With Kirilo’s local influence, their first step would be to seal all borders. Nadia figured she had two tactical advantages. First, they didn’t know she was traveling with a boy. Border guards would be looking for a woman traveling alone. Second, and more important, she had a head start. If the police delayed her pursuers long enough, she and Adam might be able to sneak through Passport Control before Kirilo notified anyone. If not, they were at risk of being arrested imminently.
“Are you buying a ticket, too?” Nadia said.
“No,” Adam said. “I have mine. You want the eight-oh-nine express to Moscow. Coupe.”
“Coupe?”
“Second-class cabin.”
“What does that mean?”
“Four people per cabin.”
“We’re going to have strangers in our cabin?”
“No. No one else is going to stay in our cabin.”
“How can you be sure?”
“Trust me.” He looked down at the floor, face flushed. “You don’t have to worry about that.”
The ticket agent asked Nadia for her destination, time of departure, and passport. Nadia paid the equivalent of $170 in hryvnia, waited an interminable few minutes, and received her ticket.
Passport Control was the same disorganized madhouse as when she had arrived at the airport.

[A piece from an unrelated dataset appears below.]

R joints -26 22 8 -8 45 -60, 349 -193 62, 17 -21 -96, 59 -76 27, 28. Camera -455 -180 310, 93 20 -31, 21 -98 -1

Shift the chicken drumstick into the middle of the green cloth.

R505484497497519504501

Nadia jostled her way forward, glancing back every thirty seconds to make sure Adam was following. He kept his knit hat pulled low over his ears. Knapsack and duffel bag in each hand, he shuffled forward with his eyes planted firmly at his feet. Removed from the countryside, he seemed out of his element.
When the mass of bodies finally converged into a line, Nadia counted twenty-one people ahead of them. She tried to prepare herself to look nonchalant, which inevitably had the opposite effect. She focused on the formula and wondered how much a radiation countermeasure was worth on the open market. The thought of riches beyond her dreams was a pleasant way to calm her nerves.

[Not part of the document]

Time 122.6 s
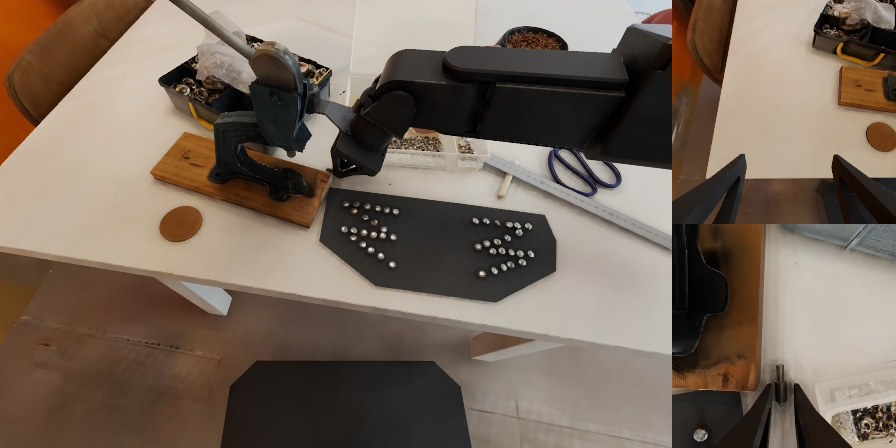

The agent returned the passports to a family in front, and they moved along. After glancing at his computer, the agent scanned the line awaiting him. Nadia dropped her gaze to the floor so that their eyes didn’t meet, lest she appear anxious.

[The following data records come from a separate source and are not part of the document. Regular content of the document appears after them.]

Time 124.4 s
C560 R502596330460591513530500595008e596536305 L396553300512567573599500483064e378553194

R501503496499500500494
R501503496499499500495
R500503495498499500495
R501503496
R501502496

When she looked up again, she saw, to her alarm, a supervisor had joined the agent at his booth. Both of them peered in Nadia’s direction. Nadia swiveled her head, glanced over her shoulder, and realized they were staring at Adam.
“You!” the agent said. He pointed an index finger at the boy and then directed it toward Nadia. He must have seen her tense when he shouted at Adam. “Are you together? Is that your boy?”
Nadia’s gut instinct was to protect him, rude and insolent though he was. “Yes,” she said. “We’re together.”
“Step forward, please,” the agent said.
As Nadia and Adam cut to the front of the line, two beefy policemen with bulging sidearms joined the supervisor and the agent at his booth. Their expressions conveyed suspicion and fear.
The couple in front moved aside, pushing the line back to leave as much space between them and Nadia and Adam as possible, as though they knew she was about to be arrested for some sort of crime against the State.
At least she was an American citizen, Nadia thought. Whatever else happened, that still had to count for something.
Didn’t it?
The Passport Control agent opened Adam’s passport and studied his picture. The supervisor peered over his shoulder as the two cops stood by with their hands on their weapons.
“Take your hat off,” the agent said.
Blushing deeply, Adam grasped the edges of his knit hat with both hands. As he slowly peeled it off his head, his ears popped out. They rose from the side of his head and stopped halfway, just above the canal. They looked as though they’d been sawed in half with a hacksaw. Jagged grooves ran along the square tops like the edge of an unfinished cardboard puzzle. Nadia recalled a picture of similar ears on a child at the Chernobyl museum. She absorbed the visual shock without flinching, realized she was staring, and tore her eyes away.
People in line gasped. The agent, the supervisor, and the cops averted their eyes. Their collective gaze was one of acute discomfort. The cops folded their arms across their chests in a defensive posture. The supervisor nodded at the agent as though he’d known all along what was hidden beneath Adam’s hat. The agent himself pursed his lips in deep disapproval.
Nadia held her breath when he turned to her visa, but he didn’t bother checking it. He stamped their passports quickly and firmly. The cops pointed in the direction of their track as though they wanted to make sure Nadia and Adam got out of the country as quickly as possible.
The entire process had taken sixty seconds.
As they marched toward the train, Nadia’s initial feelings of horror swiftly transmuted to compassion. She had seen that stricken look on Adam’s face. He must be embarrassed by his ears every day of his life, and he was not to blame. Not at all. He was a teenager, at the point in his life when looks were so important. Now she understood why he distrusted people so much.